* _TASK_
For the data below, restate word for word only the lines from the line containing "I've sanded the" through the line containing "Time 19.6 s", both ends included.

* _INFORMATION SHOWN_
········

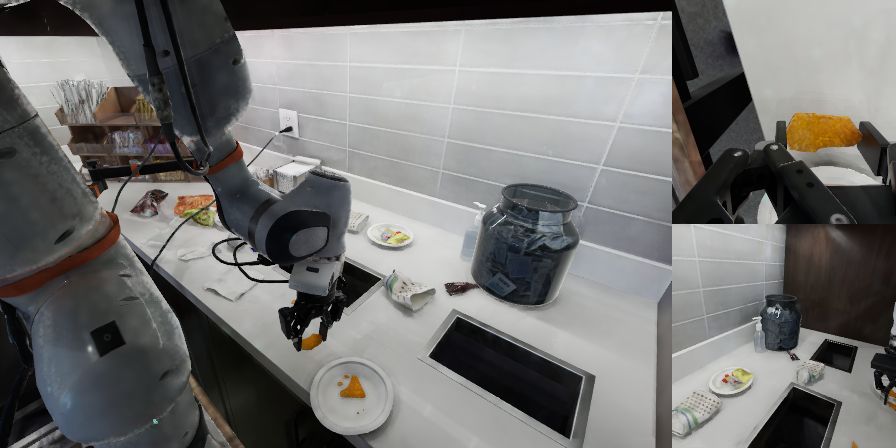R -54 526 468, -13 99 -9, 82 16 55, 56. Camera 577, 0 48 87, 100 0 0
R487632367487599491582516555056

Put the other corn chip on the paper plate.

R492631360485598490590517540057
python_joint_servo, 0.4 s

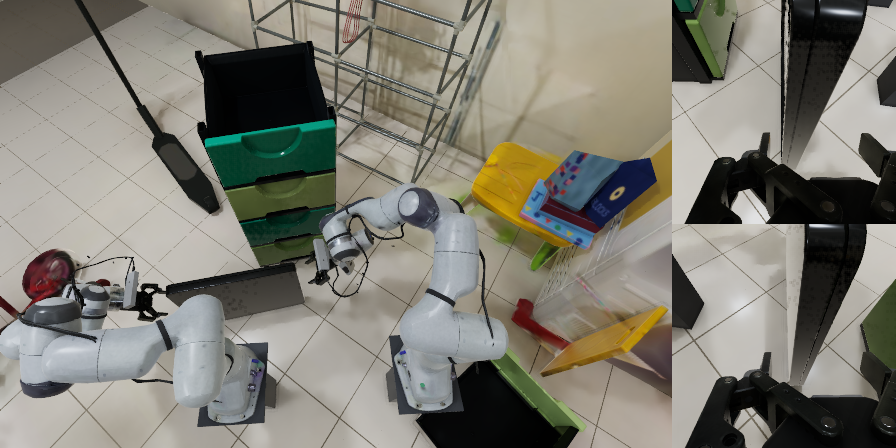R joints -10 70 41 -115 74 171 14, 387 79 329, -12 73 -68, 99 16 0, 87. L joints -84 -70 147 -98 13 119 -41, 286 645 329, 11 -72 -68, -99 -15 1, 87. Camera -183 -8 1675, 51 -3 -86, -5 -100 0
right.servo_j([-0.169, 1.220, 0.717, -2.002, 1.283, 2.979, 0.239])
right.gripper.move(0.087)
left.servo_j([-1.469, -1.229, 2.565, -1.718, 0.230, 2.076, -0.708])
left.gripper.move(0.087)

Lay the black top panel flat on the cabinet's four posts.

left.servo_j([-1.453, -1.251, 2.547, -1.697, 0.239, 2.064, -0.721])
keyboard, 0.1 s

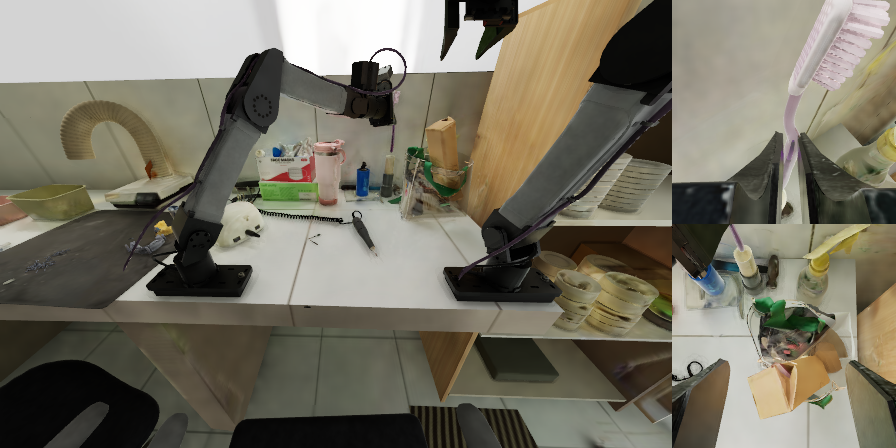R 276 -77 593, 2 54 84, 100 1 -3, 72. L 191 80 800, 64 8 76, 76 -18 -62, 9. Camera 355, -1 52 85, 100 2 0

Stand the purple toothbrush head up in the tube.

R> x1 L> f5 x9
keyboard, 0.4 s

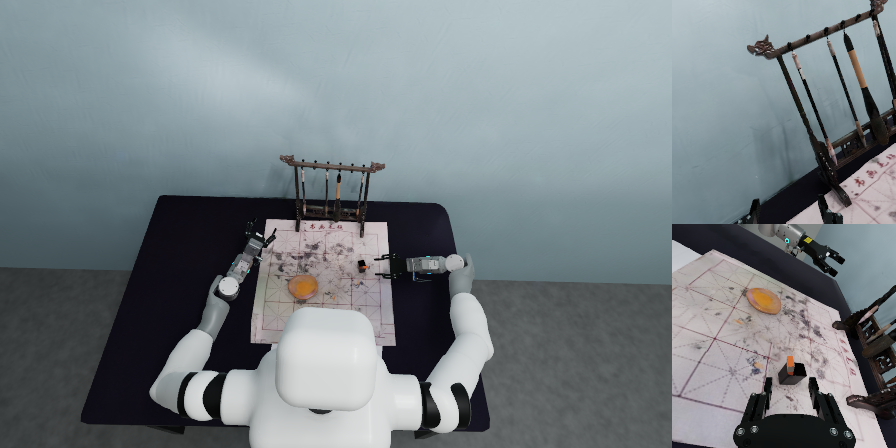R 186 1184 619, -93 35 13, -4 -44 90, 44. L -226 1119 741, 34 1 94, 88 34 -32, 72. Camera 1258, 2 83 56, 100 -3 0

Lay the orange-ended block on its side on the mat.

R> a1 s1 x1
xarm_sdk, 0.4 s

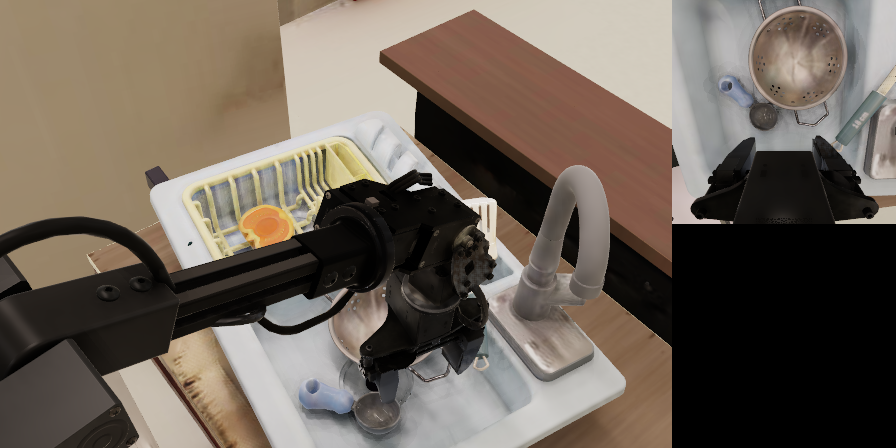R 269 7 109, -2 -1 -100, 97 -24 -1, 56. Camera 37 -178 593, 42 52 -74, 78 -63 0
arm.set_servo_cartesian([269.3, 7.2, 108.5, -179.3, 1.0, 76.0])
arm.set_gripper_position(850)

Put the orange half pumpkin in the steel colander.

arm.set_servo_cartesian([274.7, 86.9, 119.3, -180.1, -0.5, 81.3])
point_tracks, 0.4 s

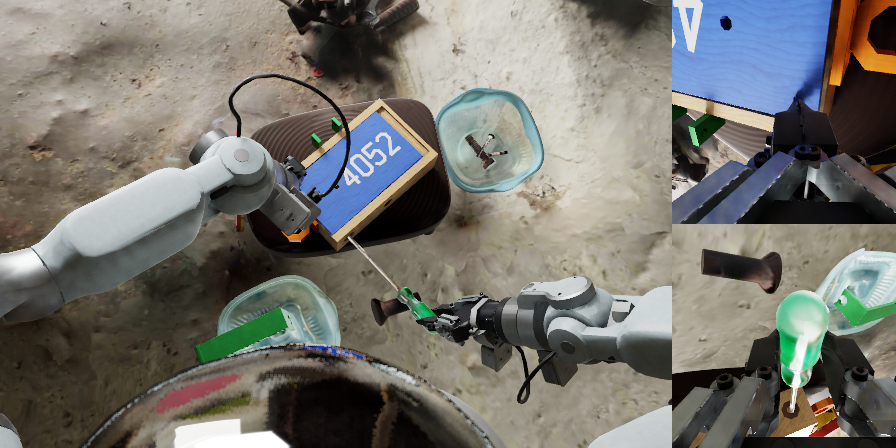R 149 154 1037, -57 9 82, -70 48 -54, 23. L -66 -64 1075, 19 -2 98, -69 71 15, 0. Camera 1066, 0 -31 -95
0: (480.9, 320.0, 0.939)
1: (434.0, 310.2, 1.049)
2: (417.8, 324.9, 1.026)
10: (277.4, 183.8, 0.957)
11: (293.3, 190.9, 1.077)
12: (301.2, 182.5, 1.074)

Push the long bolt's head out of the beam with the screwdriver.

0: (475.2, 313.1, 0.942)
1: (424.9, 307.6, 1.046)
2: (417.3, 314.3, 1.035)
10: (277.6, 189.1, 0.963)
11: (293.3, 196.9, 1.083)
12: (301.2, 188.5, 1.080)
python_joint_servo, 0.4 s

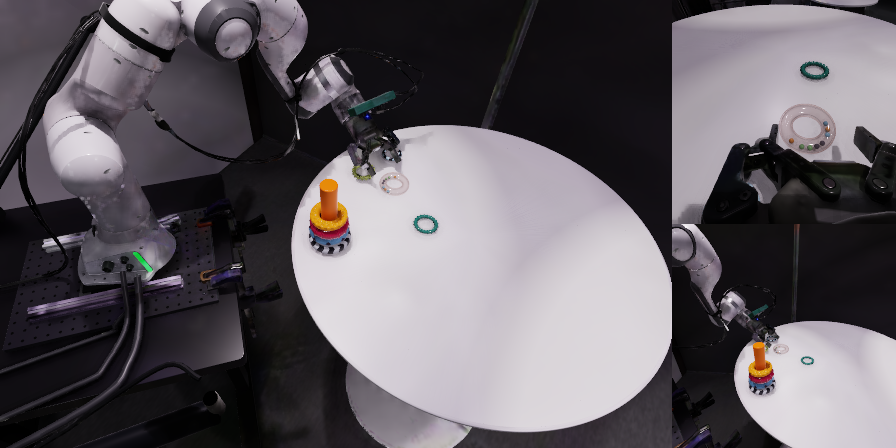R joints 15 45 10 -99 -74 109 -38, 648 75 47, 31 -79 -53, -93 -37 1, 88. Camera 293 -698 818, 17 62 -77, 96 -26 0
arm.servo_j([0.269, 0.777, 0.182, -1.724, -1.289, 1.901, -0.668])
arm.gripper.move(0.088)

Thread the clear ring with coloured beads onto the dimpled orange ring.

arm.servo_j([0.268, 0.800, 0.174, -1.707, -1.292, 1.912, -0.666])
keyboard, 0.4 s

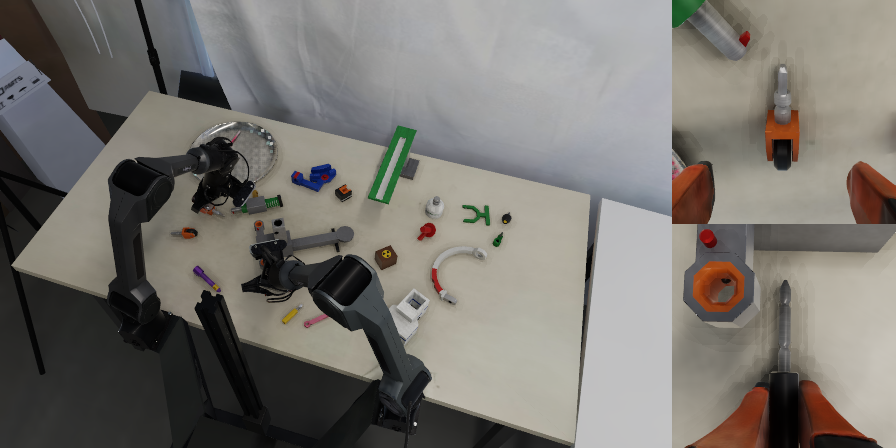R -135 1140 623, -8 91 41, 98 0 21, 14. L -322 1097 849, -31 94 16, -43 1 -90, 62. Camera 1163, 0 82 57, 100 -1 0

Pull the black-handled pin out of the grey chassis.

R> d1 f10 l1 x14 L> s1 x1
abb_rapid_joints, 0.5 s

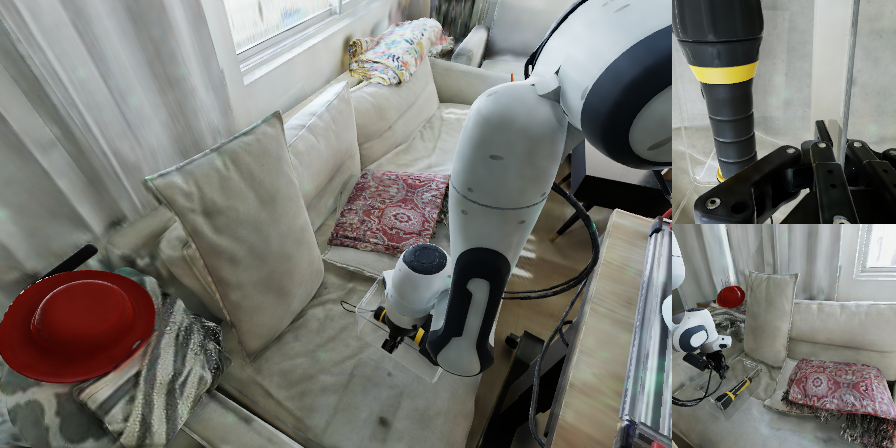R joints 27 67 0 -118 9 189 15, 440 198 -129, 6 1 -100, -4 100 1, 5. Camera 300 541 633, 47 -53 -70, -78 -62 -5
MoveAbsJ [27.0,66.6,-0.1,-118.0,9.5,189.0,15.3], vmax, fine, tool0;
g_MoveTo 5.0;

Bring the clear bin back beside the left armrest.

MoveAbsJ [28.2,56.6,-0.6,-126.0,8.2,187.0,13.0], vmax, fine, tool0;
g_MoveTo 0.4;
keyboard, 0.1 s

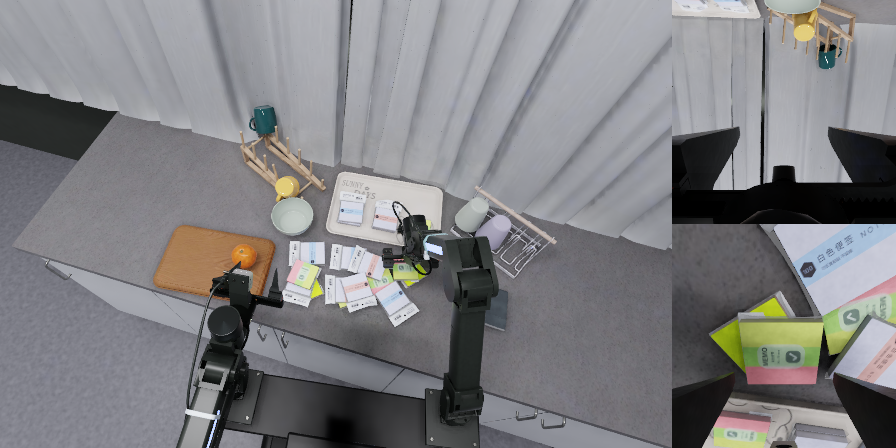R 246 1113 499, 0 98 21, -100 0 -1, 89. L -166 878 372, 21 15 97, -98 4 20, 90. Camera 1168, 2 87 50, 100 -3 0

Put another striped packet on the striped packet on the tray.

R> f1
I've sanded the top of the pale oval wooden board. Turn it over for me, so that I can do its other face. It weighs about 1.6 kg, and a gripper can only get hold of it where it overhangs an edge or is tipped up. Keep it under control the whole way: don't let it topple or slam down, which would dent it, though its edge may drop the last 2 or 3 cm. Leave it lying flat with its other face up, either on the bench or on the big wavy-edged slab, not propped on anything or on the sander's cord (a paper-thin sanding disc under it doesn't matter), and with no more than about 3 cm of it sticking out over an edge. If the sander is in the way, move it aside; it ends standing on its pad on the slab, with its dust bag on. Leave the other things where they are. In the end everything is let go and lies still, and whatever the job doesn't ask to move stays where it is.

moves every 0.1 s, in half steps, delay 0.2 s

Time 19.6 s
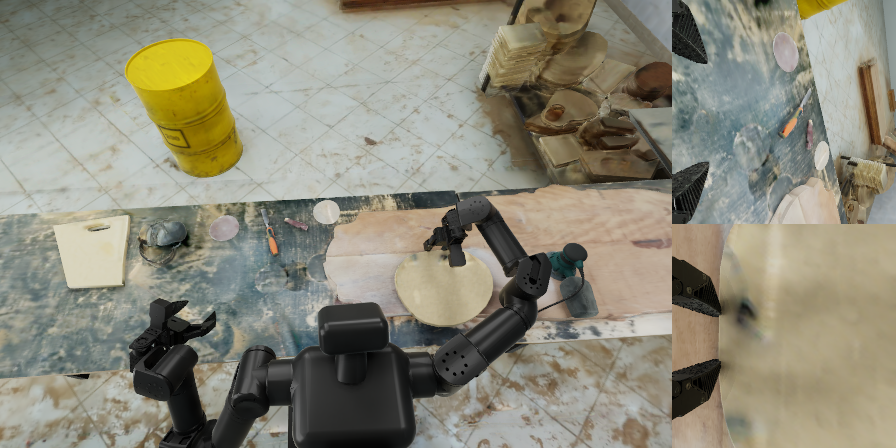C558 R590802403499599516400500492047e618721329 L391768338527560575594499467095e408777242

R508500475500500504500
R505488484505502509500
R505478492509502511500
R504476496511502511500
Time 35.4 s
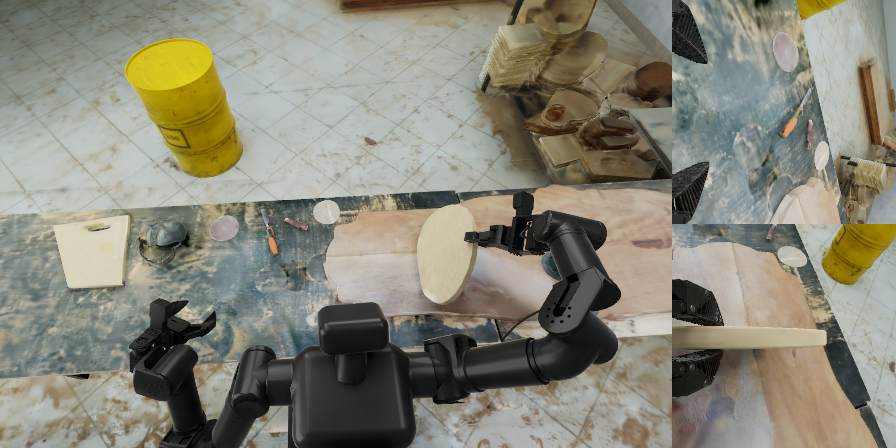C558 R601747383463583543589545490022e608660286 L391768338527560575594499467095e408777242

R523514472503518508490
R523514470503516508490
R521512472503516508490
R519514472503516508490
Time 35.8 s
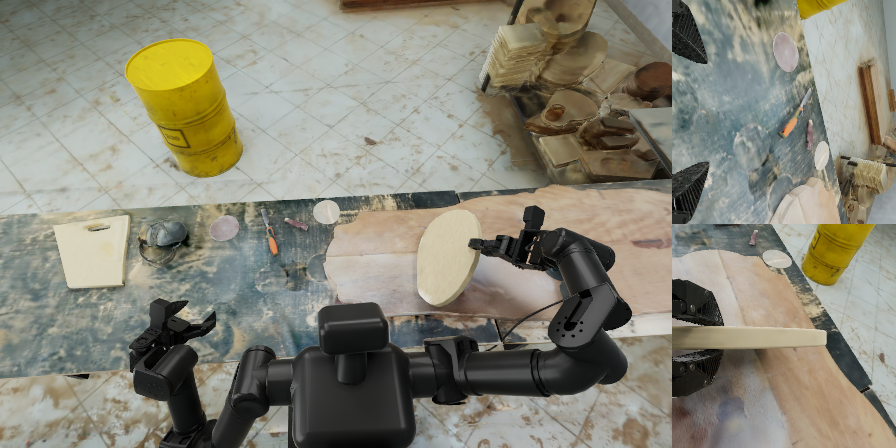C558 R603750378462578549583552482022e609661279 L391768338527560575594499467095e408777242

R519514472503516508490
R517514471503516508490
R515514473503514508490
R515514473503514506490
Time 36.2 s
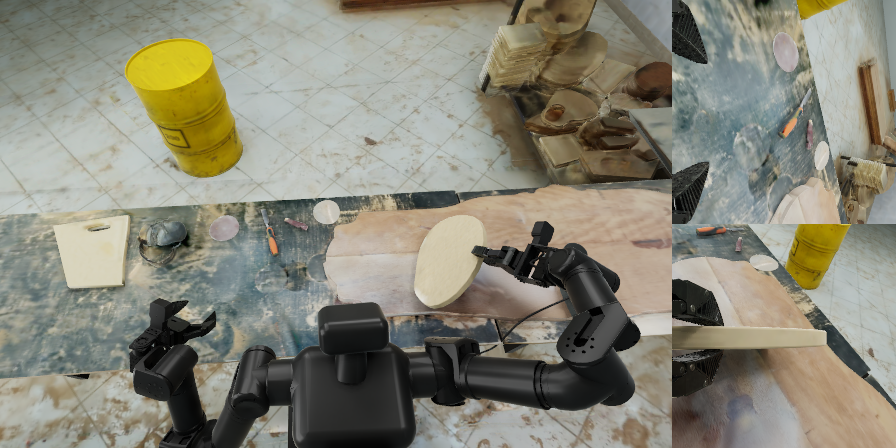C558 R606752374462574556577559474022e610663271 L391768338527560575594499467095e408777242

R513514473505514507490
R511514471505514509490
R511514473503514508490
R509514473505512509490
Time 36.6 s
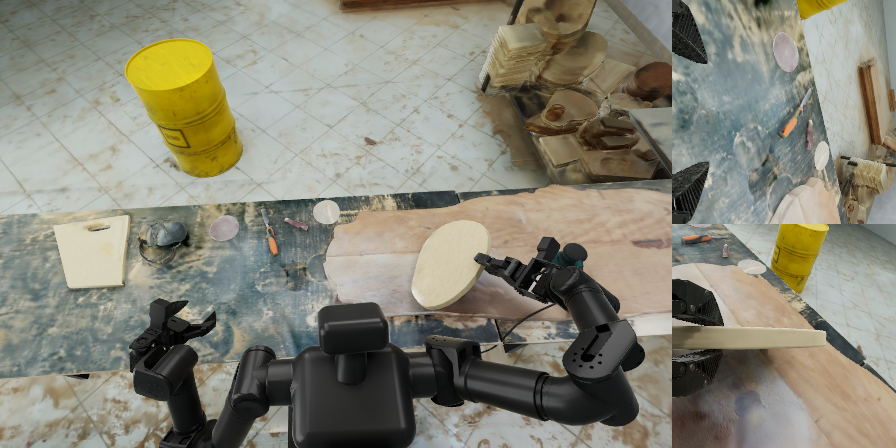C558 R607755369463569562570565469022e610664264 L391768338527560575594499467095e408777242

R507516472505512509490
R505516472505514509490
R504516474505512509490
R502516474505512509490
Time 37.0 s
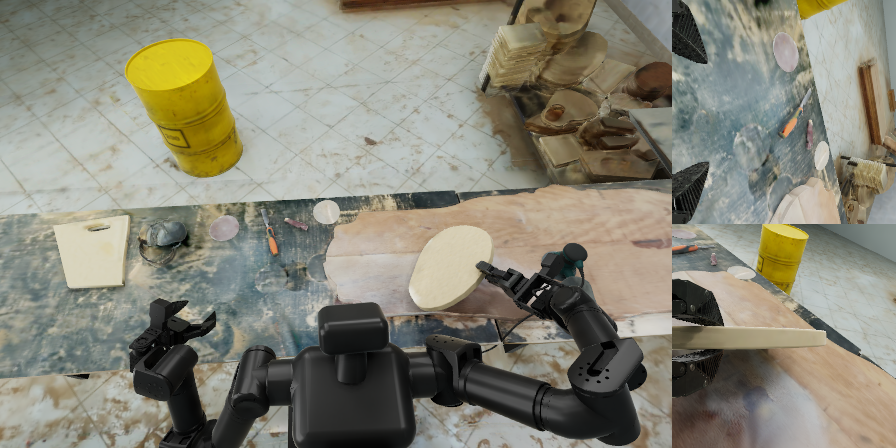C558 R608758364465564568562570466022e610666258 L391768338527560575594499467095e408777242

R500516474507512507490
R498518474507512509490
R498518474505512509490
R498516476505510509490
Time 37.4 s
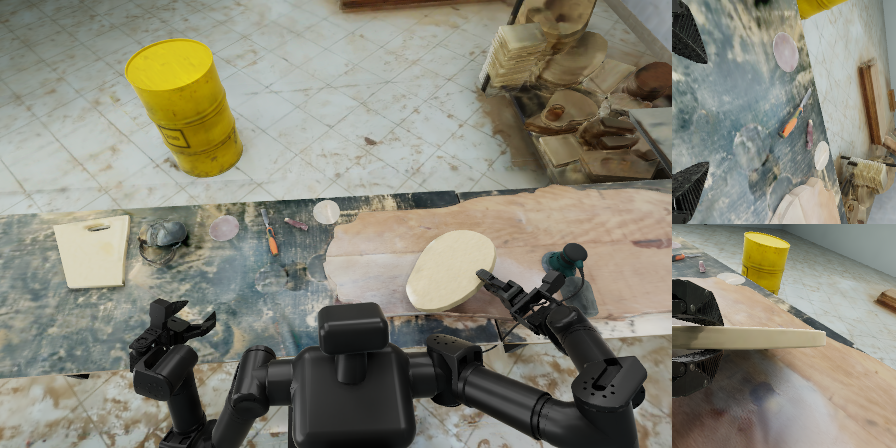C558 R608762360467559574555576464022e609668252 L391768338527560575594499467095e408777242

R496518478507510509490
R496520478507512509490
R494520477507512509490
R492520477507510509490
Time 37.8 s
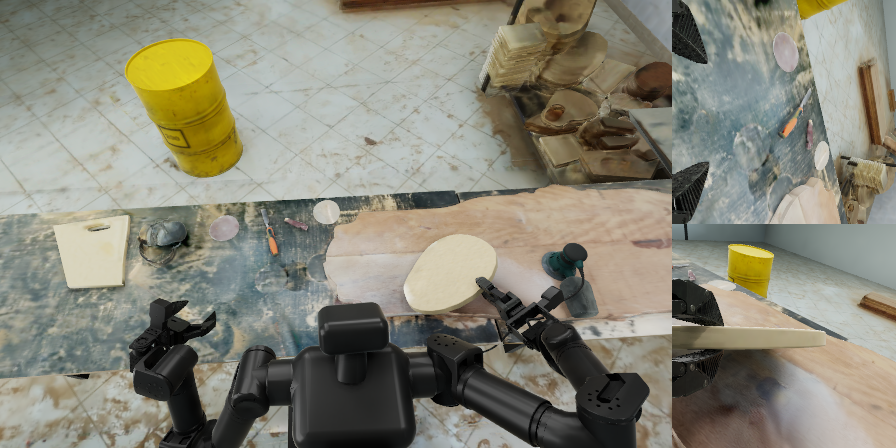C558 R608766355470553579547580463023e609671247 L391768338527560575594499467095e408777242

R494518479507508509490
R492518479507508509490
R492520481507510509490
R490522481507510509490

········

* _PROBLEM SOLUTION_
I've sanded the top of the pale oval wooden board. Turn it over for me, so that I can do its other face. It weighs about 1.6 kg, and a gripper can only get hold of it where it overhangs an edge or is tipped up. Keep it under control the whole way: don't let it topple or slam down, which would dent it, though its edge may drop the last 2 or 3 cm. Leave it lying flat with its other face up, either on the bench or on the big wavy-edged slab, not propped on anything or on the sander's cord (a paper-thin sanding disc under it doesn't matter), and with no more than about 3 cm of it sticking out over an edge. If the sander is in the way, move it aside; it ends standing on its pad on the slab, with its dust bag on. Leave the other things where they are. In the end everything is let go and lies still, and whatever the job doesn't ask to move stays where it is.

moves every 0.1 s, in half steps, delay 0.2 s

Time 19.6 s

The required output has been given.